The whole point of this life is to use it to wake up from the belief in separation, so I don’t want to teach separation through teaching retaliation and abandonment. In order to stop teaching it, I must first realize when I am doing it. So I stay vigilant for this kind of thinking and its projections.

One example I can think of is the belief I sometimes have that someone I care about does not love me. For instance, I will start to miss my daughter and realize I haven’t heard from her in a while. I will text or call and maybe she won’t answer her phone or the text. Then I might start to worry that she is mad at me about something I said or failed to do. I start to think that she is too sensitive and it’s easy to offend her. If I stay with this long enough I will begin to resent her.
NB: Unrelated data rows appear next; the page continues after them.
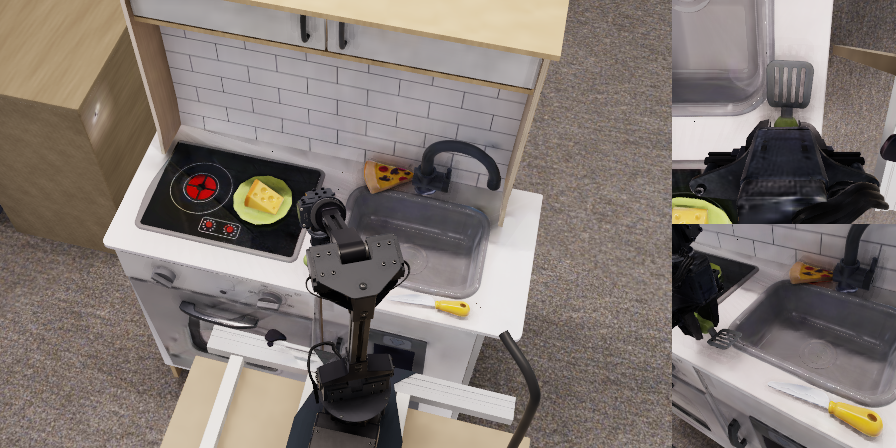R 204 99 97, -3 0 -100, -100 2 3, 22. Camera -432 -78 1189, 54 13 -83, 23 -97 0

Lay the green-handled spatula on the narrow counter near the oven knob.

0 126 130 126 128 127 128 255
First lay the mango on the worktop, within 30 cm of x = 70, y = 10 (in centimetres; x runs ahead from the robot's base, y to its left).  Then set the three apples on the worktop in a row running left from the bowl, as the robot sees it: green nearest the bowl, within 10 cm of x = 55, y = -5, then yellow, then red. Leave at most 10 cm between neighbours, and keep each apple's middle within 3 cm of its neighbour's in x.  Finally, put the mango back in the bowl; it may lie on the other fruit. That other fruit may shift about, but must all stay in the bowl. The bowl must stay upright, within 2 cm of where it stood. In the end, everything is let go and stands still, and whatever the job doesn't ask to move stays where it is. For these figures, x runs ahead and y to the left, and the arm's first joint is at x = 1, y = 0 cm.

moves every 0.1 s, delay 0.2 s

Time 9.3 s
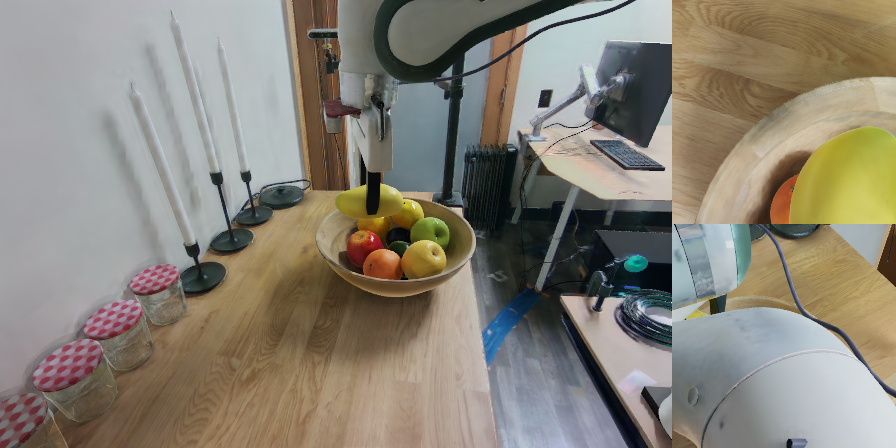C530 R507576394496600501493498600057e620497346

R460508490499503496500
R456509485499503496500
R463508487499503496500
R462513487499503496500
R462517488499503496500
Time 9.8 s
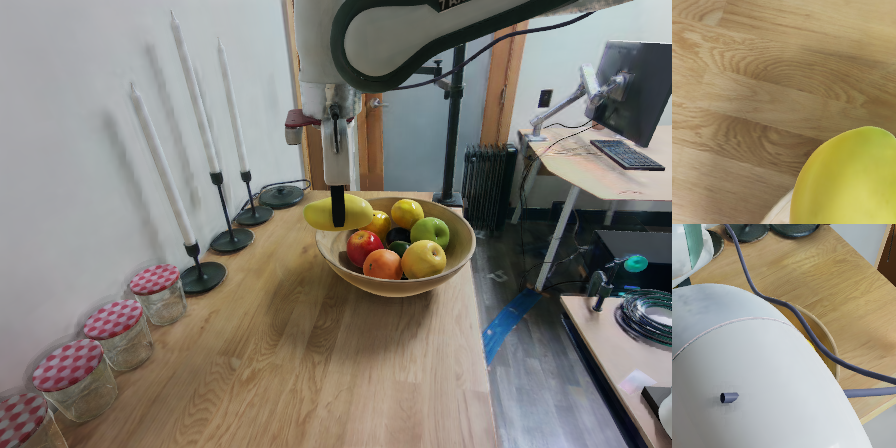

If I question this, I see that the only thing that happened is that I miss my daughter and she did not return my call. Everything else is something that I thought based on the belief in abandonment. I believe I can be abandoned and so I project a story of abandonment. I don’t even need the abandonment to actually happen; I can simply perceive that it happened. If I stay with the story soon I am projecting guilt onto her and if I don’t stop my crazy thinking I might start to plan my retaliation. “Fine, if she doesn’t want to talk to me, I don’t want to talk to her.”

Fortunately, I am not that insane anymore, but I can still torture myself with unquestioned beliefs for a long time before I come to my senses. If I don’t allow my thinking to be corrected, I am probably going to teach abandonment and retaliation in some way even if it is subtle. My mom used to be really fond of doing this through martyring herself and expecting us to accept the guilt for her suffering. I catch myself doing this sometimes, too, just mentioning casually that I had been concerned when I didn’t hear back from her right away.

When I hear myself say that kind of thing, I know that I have fallen for the ego again. I don’t want to teach this, but I will do so until I accept healing for the belief driving it. I cannot be abandoned, and therefore I never need to retaliate. There is a lot of ego resistance to this lesson. I cannot break this ugly cycle from within the belief system, but I can accept help from outside it. That is why I have the Holy Spirit, and I call on Him to correct my thinking and to undo what I have done.